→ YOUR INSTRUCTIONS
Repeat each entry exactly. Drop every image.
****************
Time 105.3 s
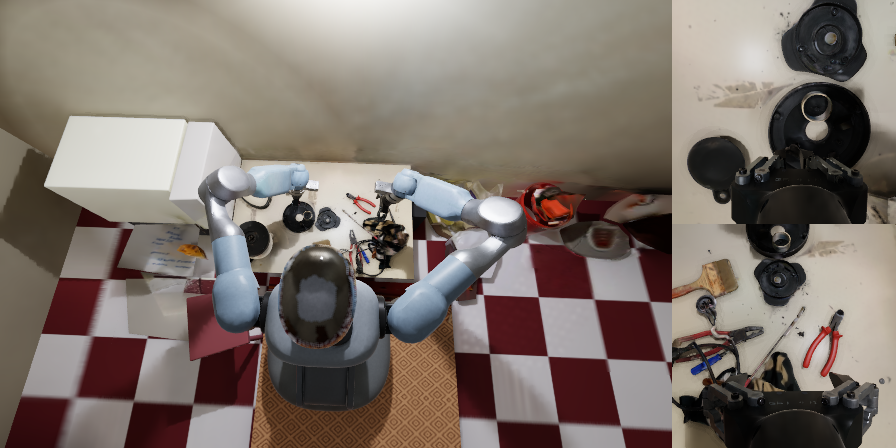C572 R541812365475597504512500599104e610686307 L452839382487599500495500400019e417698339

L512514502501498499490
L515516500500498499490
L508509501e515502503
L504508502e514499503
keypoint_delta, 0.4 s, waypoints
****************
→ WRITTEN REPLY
Time 105.3 s
C572 R541812365475597504512500599104e610686307 L452839382487599500495500400019e417698339

L512514502501498499490
L515516500500498499490
L508509501e515502503
L504508502e514499503
keypoint_delta, 0.4 s, waypoints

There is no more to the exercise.